Mayor of Sitka, Alaska
- In office 1971–1975
- Preceded by: Office established
- Succeeded by: Ben Grussendorf
- In office 1979–1985
- Preceded by: Ben Grussendorf
- Succeeded by: Rocky Gutierrez
- In office 1987–1989
- Preceded by: Dan Keck
- Succeeded by: Dan Keck

Personal details
- Born: September 26, 1926 Hazleton, Pennsylvania, U.S.
- Died: September 1, 2022 (aged 95) Juneau, Alaska, U.S.
- Party: Democratic
- Spouse: Janice Dapcevich
- Children: 6 including Marko Dapcevich
- Occupation: Accountant

= John Dapcevich =

American politician in Alaska (1926–2022)

John Evan Dapcevich (September 26, 1926 – September 1, 2022) was an American politician in the state of Alaska.

== Biography ==
Dapcevich was born in Hazleton, Pennsylvania, in 1926 to Savo (Sam) and Stana Dapcevich, immigrants from Montenegro, where his father worked in coal mines. The family moved to Juneau, Alaska, in 1928 living with a Serbian community, with John entering school years later. He was married to Janice and resided in Juneau until his death in September 2022.

== Political career ==
He moved to Sitka, Alaska, in 1960 where he served six terms as Mayor during a span of 20 years. During his time in office, Dapcevich worked to successfully unify the City of Sitka with various borough governments. Upon his retirement in 1995, he moved back to Juneau.

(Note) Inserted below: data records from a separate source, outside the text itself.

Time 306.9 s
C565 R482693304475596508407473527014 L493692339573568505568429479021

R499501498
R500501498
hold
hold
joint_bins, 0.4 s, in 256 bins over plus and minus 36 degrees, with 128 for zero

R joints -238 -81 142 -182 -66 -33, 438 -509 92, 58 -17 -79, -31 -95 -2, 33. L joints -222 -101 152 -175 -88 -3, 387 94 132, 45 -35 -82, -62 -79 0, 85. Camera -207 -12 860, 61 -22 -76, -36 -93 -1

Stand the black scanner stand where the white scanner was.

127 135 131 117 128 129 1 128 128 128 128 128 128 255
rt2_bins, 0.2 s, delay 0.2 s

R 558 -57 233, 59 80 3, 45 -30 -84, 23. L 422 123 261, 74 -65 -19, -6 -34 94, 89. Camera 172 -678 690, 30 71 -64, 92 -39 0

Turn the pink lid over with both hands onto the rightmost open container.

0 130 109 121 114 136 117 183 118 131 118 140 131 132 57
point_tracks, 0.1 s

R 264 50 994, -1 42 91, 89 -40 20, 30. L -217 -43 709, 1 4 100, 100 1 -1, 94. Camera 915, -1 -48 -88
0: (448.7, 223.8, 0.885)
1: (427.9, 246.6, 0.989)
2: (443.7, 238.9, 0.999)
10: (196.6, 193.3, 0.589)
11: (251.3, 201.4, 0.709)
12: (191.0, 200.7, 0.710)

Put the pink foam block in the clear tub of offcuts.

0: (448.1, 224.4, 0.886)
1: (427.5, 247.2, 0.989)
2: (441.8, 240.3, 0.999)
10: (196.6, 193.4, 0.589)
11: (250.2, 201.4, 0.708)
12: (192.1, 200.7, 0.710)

He also served in the Alaska Public Offices Commission and Alaska Pioneers' Homes Advisory Board, serving under Governor Steve Cowper. In addition, he previously served in the Territorial Teachers' Retirement System and as a budget analyst in the territory's fiscal and budget management office. Dapcevich also chaired the Southeast Alaska Democratic Party and the State Central Council of the Alaska Democratic Party. He was awarded a lifetime achievement award by Governor Tony Knowles in 2003.